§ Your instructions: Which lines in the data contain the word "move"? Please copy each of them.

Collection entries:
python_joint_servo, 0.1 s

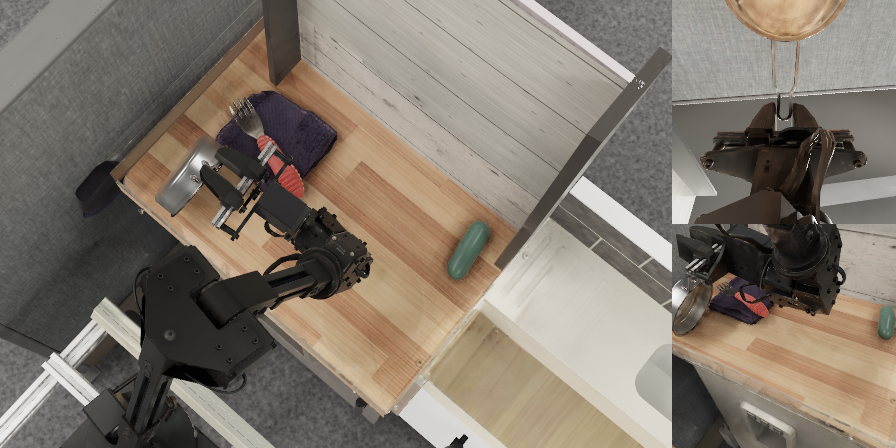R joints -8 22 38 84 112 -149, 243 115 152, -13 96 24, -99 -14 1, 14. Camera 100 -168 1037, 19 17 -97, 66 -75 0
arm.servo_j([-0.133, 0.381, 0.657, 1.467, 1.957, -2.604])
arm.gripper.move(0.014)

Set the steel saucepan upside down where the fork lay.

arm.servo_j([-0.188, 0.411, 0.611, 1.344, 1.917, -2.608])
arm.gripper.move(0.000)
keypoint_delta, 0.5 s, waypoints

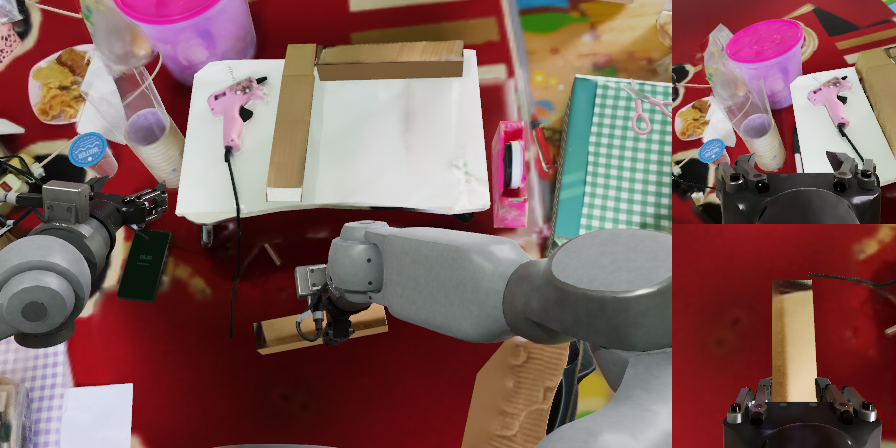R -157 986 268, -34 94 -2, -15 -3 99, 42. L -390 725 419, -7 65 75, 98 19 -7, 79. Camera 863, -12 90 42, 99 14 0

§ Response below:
arm.gripper.move(0.014)
arm.gripper.move(0.000)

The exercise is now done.